State Budget Deficits Require Retail Action

Lawmakers likely to chase pandemic financial relief through tobacco product tax hikes
Budget Deficit
Photograph: Shutterstock

LAKEVILLE, Minn. — With governors across the country issuing stay-at-home orders and requiring partial or complete business shutdowns in response to the coronavirus pandemic, state governments have simultaneously experienced significant revenue shortfalls and increased spending. Unlike the federal government, which can incur budget deficits, states are required by their constitutions to balance their budgets every year.

As a result, the Center on Budget and Policy Priorities has issued an estimate of the revenue shortfalls in all 50 states for fiscal years 2020, 2021 and 2022. States could incur an aggregate revenue shortfall of $185 billion in fiscal year 2020, $370 billion in fiscal year 2021 and $210 billion in fiscal year 2022 for a total of $765 billion in lower tax and revenue collections over the three-year period, according to the estimate.

This means that every state could experience budget deficits in the hundreds of millions of dollars, with some states falling billions of dollars short, in comparison to regular projected revenue. With the potential for losing approximately 20% of their expected revenue, and in the event the federal government does not provide additional federal aid to replace some of the lost revenues, state governments will be faced with large spending cuts, significant tax increases, or a combination of both in 2021 and into the following years.

In the Crosshairs

While states impose taxes in a variety of ways—including income taxes, sales taxes and corporate taxes—one area that state lawmakers will likely focus on for raising additional revenue will be state cigarette and tobacco-product tax rates. This threat of cigarette and tobacco-product tax increases needs to be taken seriously by retailers because cigarettes and tobacco products make up a significant portion of in-store sales for the average convenience store.
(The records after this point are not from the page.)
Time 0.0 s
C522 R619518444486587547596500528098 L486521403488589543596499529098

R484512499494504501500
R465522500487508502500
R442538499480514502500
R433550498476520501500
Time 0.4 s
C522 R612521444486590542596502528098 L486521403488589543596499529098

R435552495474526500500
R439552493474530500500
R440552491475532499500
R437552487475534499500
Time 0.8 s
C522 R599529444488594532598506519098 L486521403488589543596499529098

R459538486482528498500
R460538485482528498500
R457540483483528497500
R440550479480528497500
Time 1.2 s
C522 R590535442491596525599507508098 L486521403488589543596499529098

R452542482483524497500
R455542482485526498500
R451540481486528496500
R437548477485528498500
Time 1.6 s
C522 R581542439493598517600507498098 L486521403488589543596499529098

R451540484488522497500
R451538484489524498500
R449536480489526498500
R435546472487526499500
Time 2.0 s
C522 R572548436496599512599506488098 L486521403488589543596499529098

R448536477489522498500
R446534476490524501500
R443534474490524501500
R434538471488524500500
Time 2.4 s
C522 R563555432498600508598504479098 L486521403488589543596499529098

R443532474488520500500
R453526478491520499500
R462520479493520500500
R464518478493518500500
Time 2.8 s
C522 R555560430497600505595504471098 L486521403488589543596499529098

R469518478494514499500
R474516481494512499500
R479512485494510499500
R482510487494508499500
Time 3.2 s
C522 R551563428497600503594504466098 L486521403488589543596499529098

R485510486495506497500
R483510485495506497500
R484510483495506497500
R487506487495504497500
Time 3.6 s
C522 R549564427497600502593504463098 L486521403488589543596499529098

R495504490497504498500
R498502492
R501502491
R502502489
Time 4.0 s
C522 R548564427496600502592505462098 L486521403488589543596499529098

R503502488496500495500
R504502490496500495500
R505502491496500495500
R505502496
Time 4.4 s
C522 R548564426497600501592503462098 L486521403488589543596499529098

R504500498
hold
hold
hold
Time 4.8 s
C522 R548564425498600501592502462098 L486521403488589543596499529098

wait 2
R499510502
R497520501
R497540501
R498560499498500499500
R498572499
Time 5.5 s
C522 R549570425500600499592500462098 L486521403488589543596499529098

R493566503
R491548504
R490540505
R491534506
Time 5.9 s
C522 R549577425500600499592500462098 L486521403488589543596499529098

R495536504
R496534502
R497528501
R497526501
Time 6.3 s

Retailers need to be proactive and reach out to their state lawmakers ahead of the coming 2021 state legislative sessions. Communicating with lawmakers about the impact of higher cigarette and tobacco-product tax rates is critical to educate elected officials about the consequences of higher tax rates. Perhaps now more than ever, the budget shortfalls that states will be facing require retail businesses to contact the state lawmakers that represent the districts in which their stores are located and urge them to consider what may happen if cigarette and tobacco tax rates are raised.

The consequences of increased tax rates may include the following:

  • The regressive nature of cigarette and tobacco taxes on lower income individuals will be magnified.
  • Consumers will seek out lower priced sources of cigarettes and tobacco products in neighboring states, over the internet or from illicit markets.
  • Lower sales will result in lost retail income that currently supports retaining employees and keeping stores open.
  • States that increase cigarette and tobacco tax rates could collect less in excise tax revenue than before the tax increases, placing further pressure on budget deficits.

Retail Reputation

Being designated as an “essential business” and remaining open during the coronavirus pandemic has been a significant challenge, and raising tax rates will only negatively impact convenience retailers by putting more downward pressure on sales.

Now is the time for retailers to call and e-mail state lawmakers and express their concerns about future cigarette and tobacco-product tax increases. The contact information for state legislators is listed on each state’s legislative website. Taking a few minutes to make a phone call or compose an e-mail could have a positive impact on the eventual outcome of what is sure to be a number of bills introduced in 2021 to raise cigarette and tobacco product tax rates.